In February 2000, Tampa Electric agreed to pay a $3.5 million dollar civil penalty. This penalty only amounted to just 2 percent of their profits from 1999. They also agreed to take the challenge and stand to duty by spending $1 billion dollars on new pollution controls. These new pollution controls removed 123,000 tons of pollution from the Florida sky. Dr Daniel Lashof, Science Director at the Natural Resources Defense Council, said: “ We have the technology now to reduce pollution, but polluters need to stop staving off pollution controls and get to work fixing the problem."
Even after the obvious mistake of E.P.A.’s assumptions of power companies making the right decisions, in 2003, President Bush, spoke to an audience of, one of the worst polluters in the U.S.A, the Detroit Edison power plant executives and workers about the New Source Review. He said, “ The old regulations undermined our goals for protecting the environment and the growing economy.” He also said “ We’ve simplified the rules. We made them easy to understand. We trust the power companies to make the right decisions.”
Bush and his administration essentially have eliminated the rules all together, reinventing the New Source Review into an empty set of standards. This was done quietly through mandates creating a financial victory for the coal burning empires and a sad defeat for the health of the American people.
The power companies charged by the E.P.A. in the late 1990’s were about to be forced to clean up. This would have marked a historic leap in the right direction for environmental progress and human health.
In 2000, while Bush was running for president, many of the power companies under suit, made enormous donations to the Bush campaign. Among the list of “Pioneers,” which is the name given to those who donate at least $100,000; eleven of the companies charged in 1990’s were at the top of the list, among 6 others, who were lawyers and lobbyists for the companies under scrutiny and litigation of the new source review. One could argue that these donations were made in order to be rewarded for their generous donations.
According to President Bush’s National Energy Policy published in May of 2001, environmental regulations had inhibited America’s domestic energy supply. The N.E.P announced an agenda that included decreasing wilderness and wildlife protections by opening up public land to oil and gas development, expand off oil and gas drilling, and replacing Clean Air Act rules, including the new source review, with an industry friendly market based pollution trading system.
President Bush appointed new leadership in the E.P.A., one being Jeffrey Holmstead, and a former energy industry lobbyist working to weaken the Clean Air Act rules. Thus resulting in the lawsuits against the offenders being dropped. Because of the currently “gutted” new source review rules, the E.P.A has lost the basis and the leadership that had given them ability to impose justice for the environmental wrongdoings of the energy empires. The issue of the environment is of utmost importance because it affects the very basis of human, plant, and aquatic life. If we as a nation do not nurture these key fundamentals of life, we will lose them forever.

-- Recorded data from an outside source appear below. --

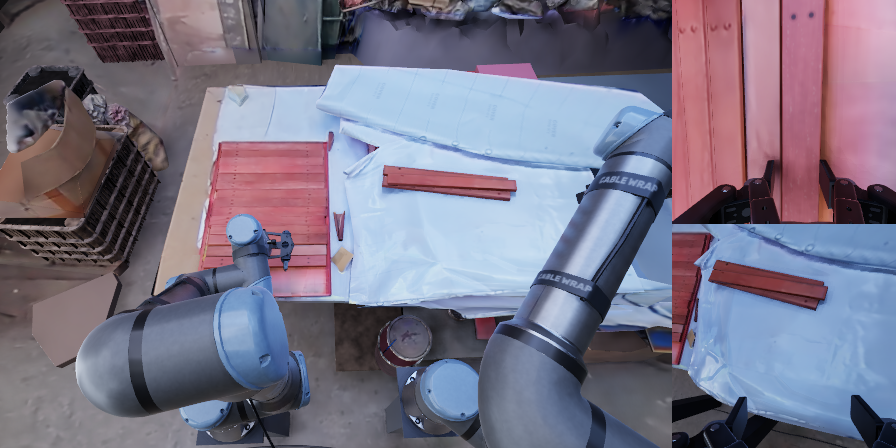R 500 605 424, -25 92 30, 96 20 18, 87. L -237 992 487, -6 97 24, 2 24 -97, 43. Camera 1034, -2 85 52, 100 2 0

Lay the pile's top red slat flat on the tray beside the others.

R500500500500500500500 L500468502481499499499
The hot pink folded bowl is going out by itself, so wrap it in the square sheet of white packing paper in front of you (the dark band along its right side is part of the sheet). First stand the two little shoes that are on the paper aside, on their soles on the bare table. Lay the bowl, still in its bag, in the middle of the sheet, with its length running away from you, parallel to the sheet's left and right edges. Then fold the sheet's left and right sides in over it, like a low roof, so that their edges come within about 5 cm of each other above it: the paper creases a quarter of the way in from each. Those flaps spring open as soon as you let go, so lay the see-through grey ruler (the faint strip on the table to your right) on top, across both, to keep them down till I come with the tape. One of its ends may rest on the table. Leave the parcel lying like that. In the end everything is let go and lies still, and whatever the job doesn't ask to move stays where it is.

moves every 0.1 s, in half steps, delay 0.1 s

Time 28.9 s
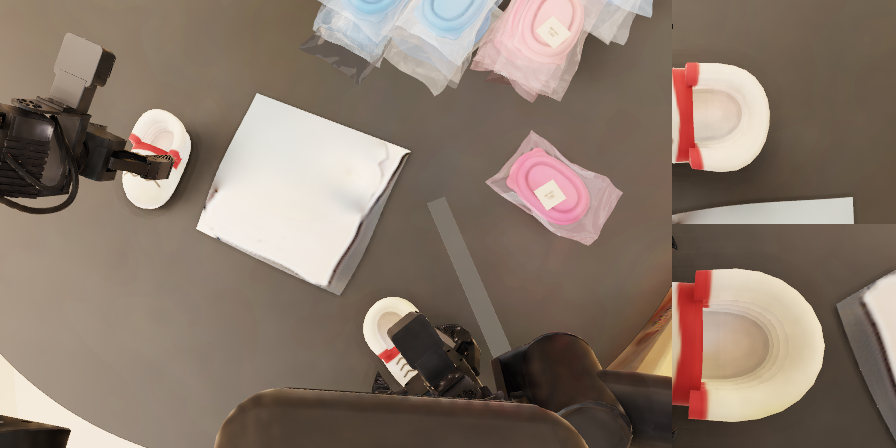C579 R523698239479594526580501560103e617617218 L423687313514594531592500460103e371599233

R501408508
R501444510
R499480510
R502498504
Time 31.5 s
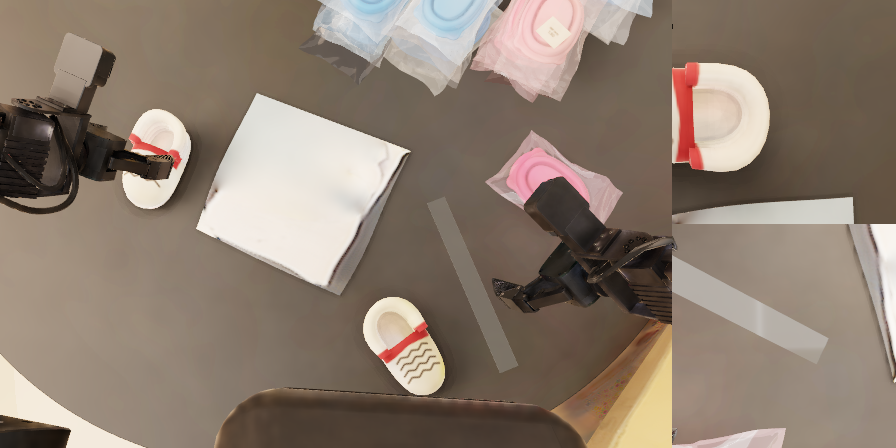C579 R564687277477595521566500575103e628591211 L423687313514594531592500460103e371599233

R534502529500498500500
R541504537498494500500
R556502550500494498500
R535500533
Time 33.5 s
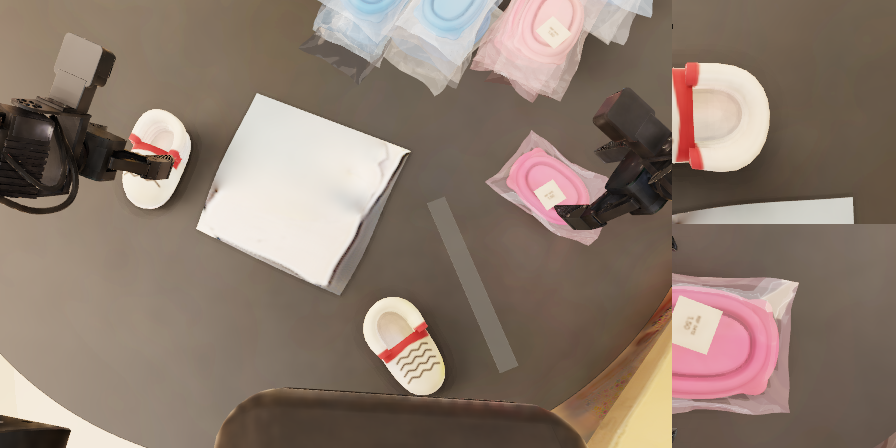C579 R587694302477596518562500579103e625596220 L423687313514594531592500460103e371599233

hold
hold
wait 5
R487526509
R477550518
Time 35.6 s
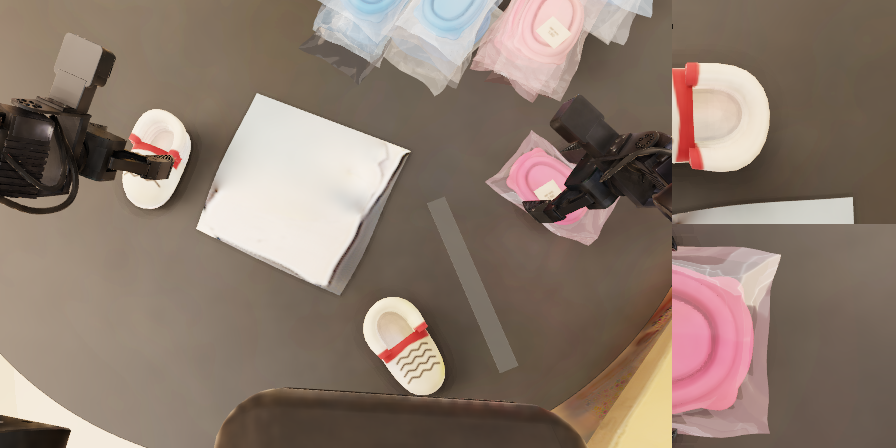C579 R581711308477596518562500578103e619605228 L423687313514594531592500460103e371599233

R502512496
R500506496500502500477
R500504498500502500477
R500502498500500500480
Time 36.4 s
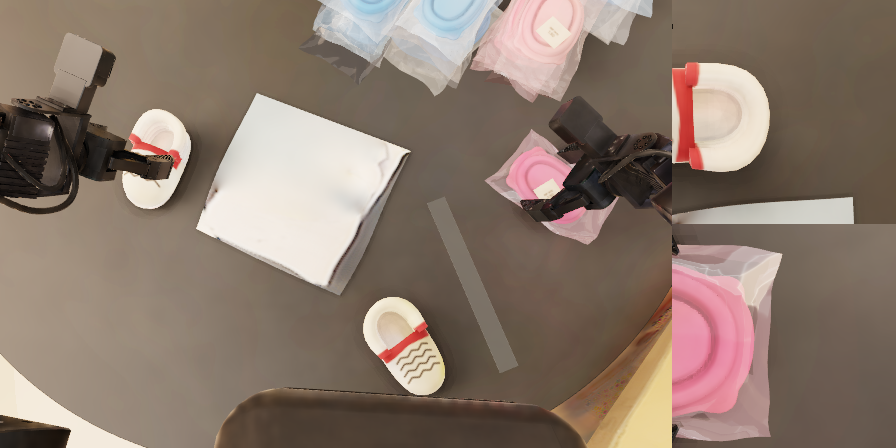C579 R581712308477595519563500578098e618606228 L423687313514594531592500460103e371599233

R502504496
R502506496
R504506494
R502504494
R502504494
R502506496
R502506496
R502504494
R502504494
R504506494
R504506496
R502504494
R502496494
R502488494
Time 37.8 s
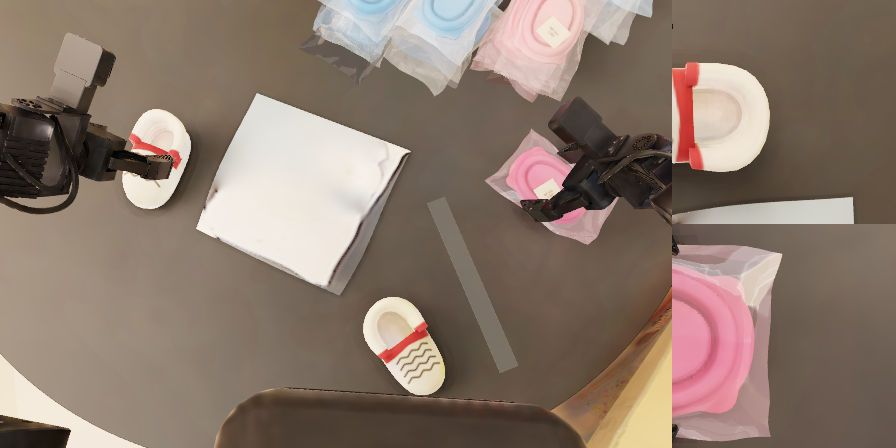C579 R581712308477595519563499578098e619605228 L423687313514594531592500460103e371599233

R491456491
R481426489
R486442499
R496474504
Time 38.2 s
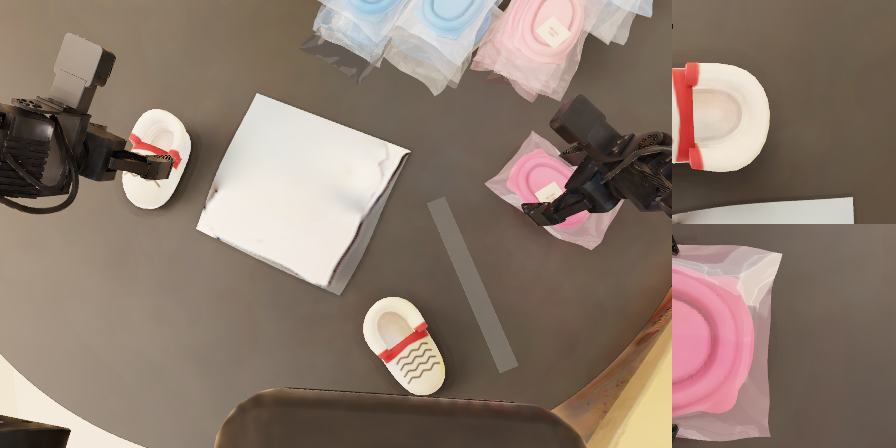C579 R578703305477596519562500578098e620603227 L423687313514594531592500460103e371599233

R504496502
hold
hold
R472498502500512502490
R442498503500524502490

When Bush speaks of the environment, he glosses over the real issues at hand. Having sided with the erroneous energy empires, he has progressed the stripping of the American people’s rights; the right to breathe clean air, the right to eat food that grows from untainted soil and unpolluted water, the right to have a normal functioning body, and the right the live in an area where a resident’s voice is heard by the utility companies in their proximity and not muffled by the trail of campaign funding.